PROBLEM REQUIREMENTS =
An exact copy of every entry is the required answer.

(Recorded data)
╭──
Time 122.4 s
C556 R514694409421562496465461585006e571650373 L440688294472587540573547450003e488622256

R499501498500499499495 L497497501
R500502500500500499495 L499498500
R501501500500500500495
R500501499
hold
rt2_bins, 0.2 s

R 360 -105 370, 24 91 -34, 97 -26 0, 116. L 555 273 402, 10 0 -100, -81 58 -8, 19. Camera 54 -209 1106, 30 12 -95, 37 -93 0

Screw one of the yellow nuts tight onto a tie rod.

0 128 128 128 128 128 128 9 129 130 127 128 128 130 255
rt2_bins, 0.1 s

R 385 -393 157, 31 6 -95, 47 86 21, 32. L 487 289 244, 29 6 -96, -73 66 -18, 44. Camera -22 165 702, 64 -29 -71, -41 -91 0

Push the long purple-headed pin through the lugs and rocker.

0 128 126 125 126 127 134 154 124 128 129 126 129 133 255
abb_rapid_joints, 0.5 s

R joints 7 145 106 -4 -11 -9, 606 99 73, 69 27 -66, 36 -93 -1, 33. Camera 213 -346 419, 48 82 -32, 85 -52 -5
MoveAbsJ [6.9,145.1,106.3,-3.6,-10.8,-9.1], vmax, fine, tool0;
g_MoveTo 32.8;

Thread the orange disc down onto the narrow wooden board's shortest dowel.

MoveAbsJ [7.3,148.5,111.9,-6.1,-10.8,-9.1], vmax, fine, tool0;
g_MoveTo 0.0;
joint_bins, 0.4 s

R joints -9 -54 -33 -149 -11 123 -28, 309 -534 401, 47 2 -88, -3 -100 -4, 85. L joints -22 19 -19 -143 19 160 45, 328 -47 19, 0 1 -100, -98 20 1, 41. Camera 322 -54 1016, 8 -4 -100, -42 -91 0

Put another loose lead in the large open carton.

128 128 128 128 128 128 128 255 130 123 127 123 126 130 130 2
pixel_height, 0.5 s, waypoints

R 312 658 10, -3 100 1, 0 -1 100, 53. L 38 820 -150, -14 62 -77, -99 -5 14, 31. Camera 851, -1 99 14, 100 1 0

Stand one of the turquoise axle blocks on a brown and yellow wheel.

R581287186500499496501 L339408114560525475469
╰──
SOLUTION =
Time 122.4 s
C556 R514694409421562496465461585006e571650373 L440688294472587540573547450003e488622256

R499501498500499499495 L497497501
R500502500500500499495 L499498500
R501501500500500500495
R500501499
hold
rt2_bins, 0.2 s

R 360 -105 370, 24 91 -34, 97 -26 0, 116. L 555 273 402, 10 0 -100, -81 58 -8, 19. Camera 54 -209 1106, 30 12 -95, 37 -93 0

Screw one of the yellow nuts tight onto a tie rod.

0 128 128 128 128 128 128 9 129 130 127 128 128 130 255
rt2_bins, 0.1 s

R 385 -393 157, 31 6 -95, 47 86 21, 32. L 487 289 244, 29 6 -96, -73 66 -18, 44. Camera -22 165 702, 64 -29 -71, -41 -91 0

Push the long purple-headed pin through the lugs and rocker.

0 128 126 125 126 127 134 154 124 128 129 126 129 133 255
abb_rapid_joints, 0.5 s

R joints 7 145 106 -4 -11 -9, 606 99 73, 69 27 -66, 36 -93 -1, 33. Camera 213 -346 419, 48 82 -32, 85 -52 -5
MoveAbsJ [6.9,145.1,106.3,-3.6,-10.8,-9.1], vmax, fine, tool0;
g_MoveTo 32.8;

Thread the orange disc down onto the narrow wooden board's shortest dowel.

MoveAbsJ [7.3,148.5,111.9,-6.1,-10.8,-9.1], vmax, fine, tool0;
g_MoveTo 0.0;
joint_bins, 0.4 s

R joints -9 -54 -33 -149 -11 123 -28, 309 -534 401, 47 2 -88, -3 -100 -4, 85. L joints -22 19 -19 -143 19 160 45, 328 -47 19, 0 1 -100, -98 20 1, 41. Camera 322 -54 1016, 8 -4 -100, -42 -91 0

Put another loose lead in the large open carton.

128 128 128 128 128 128 128 255 130 123 127 123 126 130 130 2
pixel_height, 0.5 s, waypoints

R 312 658 10, -3 100 1, 0 -1 100, 53. L 38 820 -150, -14 62 -77, -99 -5 14, 31. Camera 851, -1 99 14, 100 1 0

Stand one of the turquoise axle blocks on a brown and yellow wheel.

R581287186500499496501 L339408114560525475469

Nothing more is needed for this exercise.